In those days – she told me – bales of cotton were carried in and out of the warehouse next door, supplies were delivered to the food warehouses in Tenterground, trucks caused chaos around Spitalfields Market at night, pubs opened at dawn, furriers in Whites Row compared pelts by daylight, Coles’ poulterers in Leyden St slaughtered fowls to order, hatters and button makers and purveyors of ribbons and trimmings worked frantically, while – further afield – the shoemakers of Hoxton and the furniture makers of Bethnal Green were all busy too. Obviously this was only a fraction of the activity but I think you can understand what Linda meant by saying Spitalfields was busier then.

Linda earned three pounds a week doing piecework for companies in Cutler St who provided the cloth, cut ready to sew. She and her co-workers made a hundred pairs of trousers in a day in the factory on the top floor of the soup kitchen. Assembling the clothes, one would sew the seams, another the buttonholes, another the buttons, the zipper and so on. “You couldn’t let anybody down. You couldn’t even go to the toilet” admitted Linda with a frown, showing me the scar where she caught her finger in a machine once and recalling in wry amusement that, in spite of her injury, the others were reluctant to stop the belt that drove all the machines, crying out, “Don’t turn it off! I haven’t finished my piecework yet!”  “And that’s what made you a machinist” said Linda, in robust summary of her occupation.

“My mother was a seamstress for Savile Row, a tailoress from home, collecting her work from the West End. My grandmother rolled cigars at home, there was a big industry. It was a skill. Those skills are coming back, I think, because you see the girls today that are making their own clothes and selling them in the market. We used to make our own clothes too, because you need to have something a little different.”

Although Linda’s father worked in the Truman Brewery, his family were all dockers. She told me about the two floors of vaults beneath Wapping High St that stretch as far as Tobacco Dock, built by French prisoners of war imprisoned at the Tower of London. Apparently these cellars were sealed up  just as they were when the docks closed and remain untouched to this day, full of a vast stock of the best wine and champagne waiting to be discovered. “We’d go down to the lock-ups,” said Linda with a rapturous grin, “All the best stuff was there, cinnamon, paprika, saffron, rum, ivory, tea and champagne.
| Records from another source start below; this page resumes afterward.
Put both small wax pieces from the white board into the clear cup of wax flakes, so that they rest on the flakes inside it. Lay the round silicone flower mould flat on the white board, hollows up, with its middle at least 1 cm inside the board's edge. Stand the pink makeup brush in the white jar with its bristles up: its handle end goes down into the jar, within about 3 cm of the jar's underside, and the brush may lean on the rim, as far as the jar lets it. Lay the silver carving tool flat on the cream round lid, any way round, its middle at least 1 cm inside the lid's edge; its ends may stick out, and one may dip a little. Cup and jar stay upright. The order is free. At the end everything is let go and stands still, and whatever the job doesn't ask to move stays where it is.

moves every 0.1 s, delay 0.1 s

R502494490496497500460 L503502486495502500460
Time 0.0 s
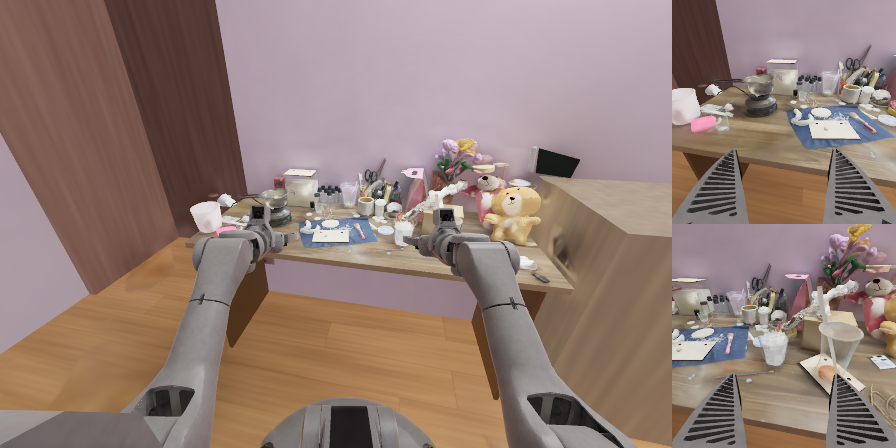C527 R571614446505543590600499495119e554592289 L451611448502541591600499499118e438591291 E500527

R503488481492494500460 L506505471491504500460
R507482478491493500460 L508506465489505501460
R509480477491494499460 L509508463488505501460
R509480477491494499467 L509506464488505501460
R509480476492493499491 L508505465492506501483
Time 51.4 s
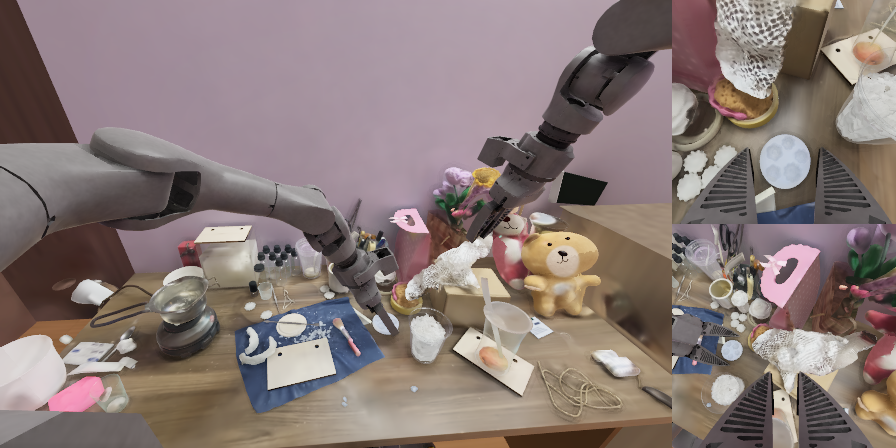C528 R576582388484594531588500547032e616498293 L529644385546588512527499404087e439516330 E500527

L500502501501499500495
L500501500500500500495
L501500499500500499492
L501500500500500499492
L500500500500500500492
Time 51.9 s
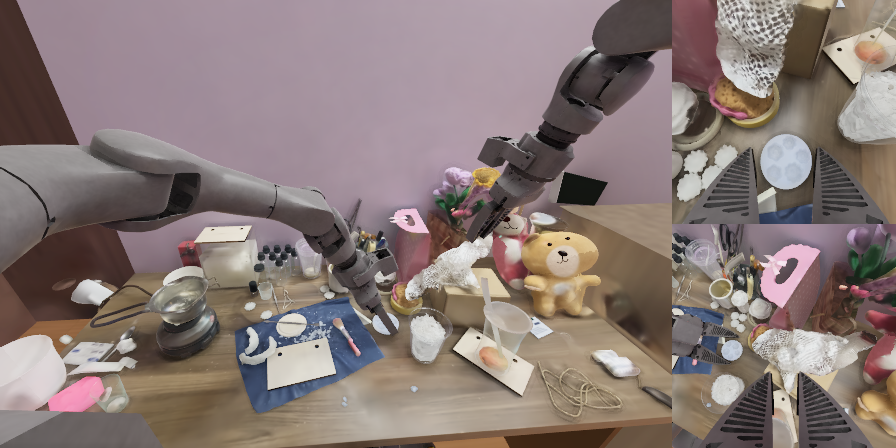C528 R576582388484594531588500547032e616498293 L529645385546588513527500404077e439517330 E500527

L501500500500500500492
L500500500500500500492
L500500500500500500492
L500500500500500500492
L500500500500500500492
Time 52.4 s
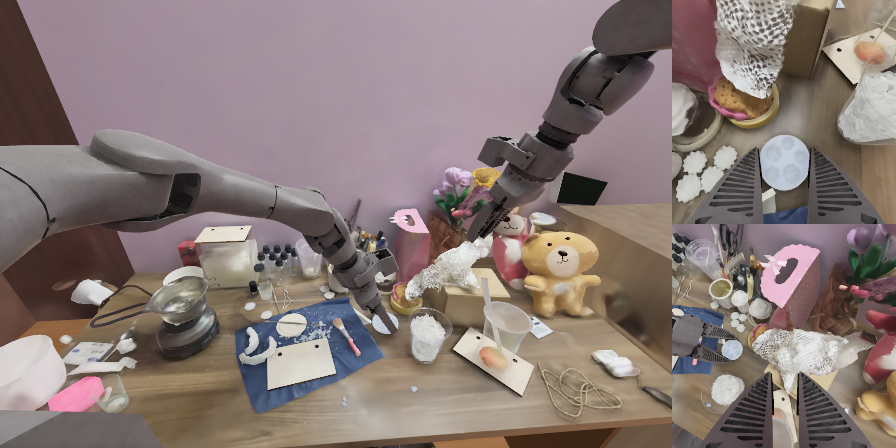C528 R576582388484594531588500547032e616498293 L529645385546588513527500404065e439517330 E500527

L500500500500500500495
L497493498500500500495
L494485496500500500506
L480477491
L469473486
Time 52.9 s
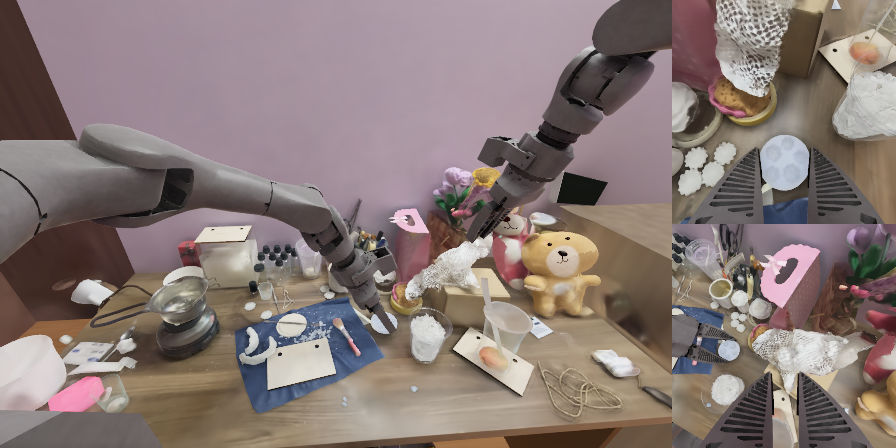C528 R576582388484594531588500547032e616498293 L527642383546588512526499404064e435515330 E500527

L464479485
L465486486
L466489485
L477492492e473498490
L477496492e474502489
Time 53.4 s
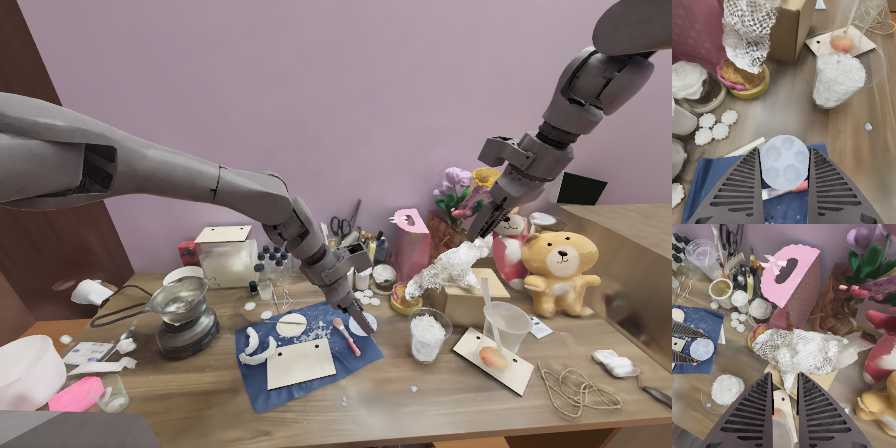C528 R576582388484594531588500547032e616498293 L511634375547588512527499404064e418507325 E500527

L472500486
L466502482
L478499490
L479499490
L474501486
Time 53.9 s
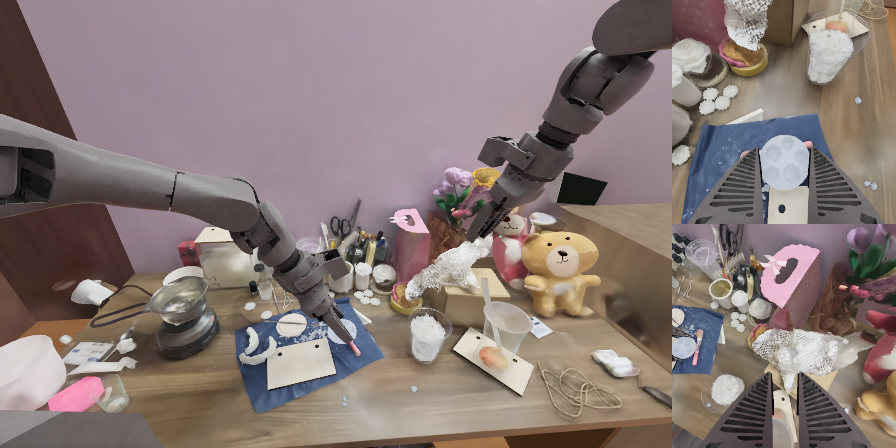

I’ve drunk all the best teas in the world. If some spilt from a broken chest, you could get a handful for yourself.”

At this point in our pavement chat, an African-American gentleman, who lived in the ground floor flat of the converted soup kitchen, came outside for a cigarette and joined the conversation – which prompted Linda to raise the subject of race. “We always had mixed race here because it was a port,” she declared audaciously, producing a photo of her multiracial school netball team from 1959. “So we all got brought up together. I used to go to clubs to listen to ska and reggae, where coloured groups like the Stylistics were playing to a mixed audience, which the musicians liked because they couldn’t do it in America. We mixed a lot more than our parents thought, because we were enjoying life and we didn’t have any money. We had stop-overs, and a lot of us married Afro-Carribeans, Asians and Chinese. We were a melting pot.”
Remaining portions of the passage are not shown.